Kurz nach Beginn der Corona-Krise startete Facebook sein neues Projekt für den Messenger. Die Software „Rooms“ ist ein Tool für Videokonferenzen. Mit einem Live-Broadcast schafft Facebook nun weitere Features, um Unternehmen in der Krise zu unterstützen. Wir stellen dir die neuen Funktionen nachfolgend im Detail vor.
Facebook Rooms
Am 24.04.2020 gab Facebook den Release von Rooms bekannt. Um die Menschen in der Corona-Krise besser zu vernetzen, integrierte die Plattform „Rooms“ in den Messenger.
Direkt vom Messenger aus erstellst du einen entsprechenden Raum. Anschliessend lädst du nach Belieben weitere Teilnehmer ein. Das Tool ermöglicht bis zu fünfzig Personen gleichzeitig. Eine zeitliche Begrenzung für die Video-Anrufe gibt es nicht.
Du musst Personen auch nicht aktiv einladen. Keine kalendarische Planung, keine zusätzlichen Anrufe — optional teilst du den Room einfach über den Facebook News Feed, in einer Gruppe oder als eigenes Event.
An einem Room teilnehmen kannst du auch ohne Facebook-Account. Erforderlich ist nur ein Gerät mit Internetverbindung — Desktop oder Smartphone.
Facebook schützt die Privatsphäre
Gleichzeitig mit dem Release kommunizierte Facebook eine Reihe von Sicherheitseinstellungen zur Privatsphäre. Der Host kann seinen Room mehreren Einschränkungen unterlegen.

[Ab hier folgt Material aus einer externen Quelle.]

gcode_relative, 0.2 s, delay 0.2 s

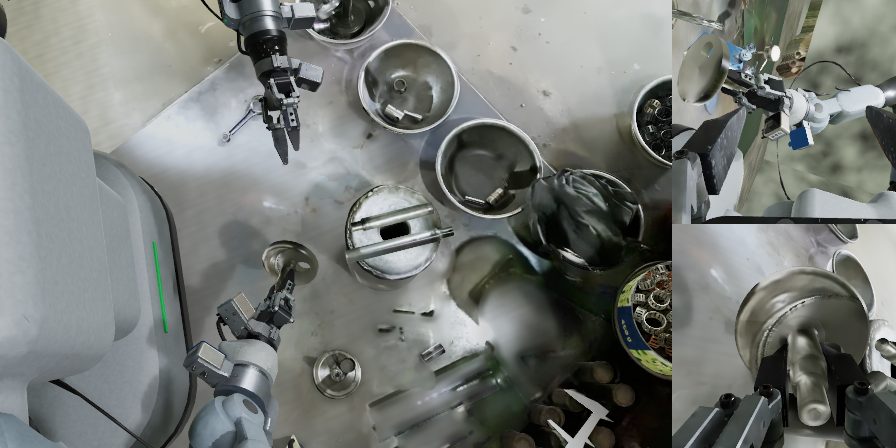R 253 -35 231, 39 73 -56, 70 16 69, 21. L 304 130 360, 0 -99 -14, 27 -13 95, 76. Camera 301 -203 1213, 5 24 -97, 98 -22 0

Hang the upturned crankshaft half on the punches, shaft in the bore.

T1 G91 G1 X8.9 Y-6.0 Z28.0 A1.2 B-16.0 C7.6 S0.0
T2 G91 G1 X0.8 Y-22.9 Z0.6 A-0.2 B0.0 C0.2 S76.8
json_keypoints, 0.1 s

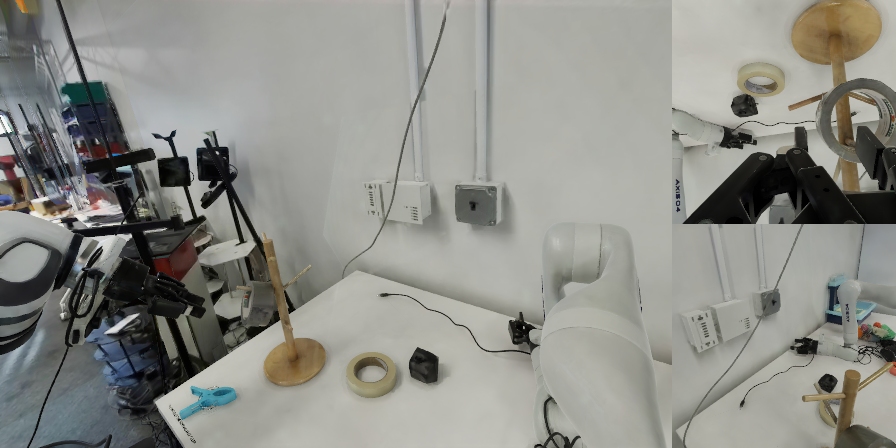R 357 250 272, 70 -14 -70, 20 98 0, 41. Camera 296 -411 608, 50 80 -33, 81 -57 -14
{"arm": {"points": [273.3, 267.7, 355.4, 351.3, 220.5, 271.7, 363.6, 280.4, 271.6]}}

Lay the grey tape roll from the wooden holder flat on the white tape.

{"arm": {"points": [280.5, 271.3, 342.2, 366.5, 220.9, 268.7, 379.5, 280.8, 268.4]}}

- Nach Start der Videokonferenz lässt sich der Room schliessen und wieder öffnen.
- Der Host kann unerwünschte Teilnehmer ausschliessen. Danach schliesst sich der Raum automatisch für neue Teilnehmer — nur der Admin kann ihn wieder öffnen.
- Kein Zwang: Du verlässt eine Facebook-Rooms-Konferenz jederzeit nach Belieben.
- Facebook setzt eigene Standards: Teilnehmer, die gegen die Facebook-Gemeinschaftsstandards verstossen, können gemeldet werden.
- Einzelne Personen lassen sich dauerhaft aus dem Room ausschliessen oder blockieren.
Live-Stream via Facebook Rooms
Neu ist die Integration von Rooms in Facebook Live. Hosting und Teilnahme laufen wie gewohnt. Nach Start der Videokonferenz wählt der Host die Option, die Konferenz live zu übertragen. Die Zuschauer verfolgen den Stream in Echtzeit.
Die bekannten Facebook-Funktionen bleiben auch im Live-Stream erhalten: Kommentare, Reaktionen per Emoji und das Teilen von Inhalten.
Facebook revidiert frühere Entscheidung
Nicht alle dieser Features sind brandneu. Die Funktion, Gäste aktiv in Live-Streams einzuladen, war seit Ende 2019 abgestellt. Zuckerberg begründete das damals mit mangelnder Nutzung.
Auslöser für die jetzt gegenteilige Entscheidung ist die Krise: Kleine und mittelständische Unternehmen — genau wie Werbetreibende — haben seit Jahresbeginn Mühe, ihre Kunden zu erreichen. Einladungen via Live-Stream bringen praktischerweise auch die Möglichkeit mit, „Eintrittsgelder“ zu verlangen.
Vielleicht bieten dir die neuen Features eine willkommene Alternative, verlorene Reichweite zurückzugewinnen — oder weiter zu steigern. Eine Studie zeigt: Video-Content erzeugt im Schnitt mehr Aufmerksamkeit als statische Formate. Nutz das.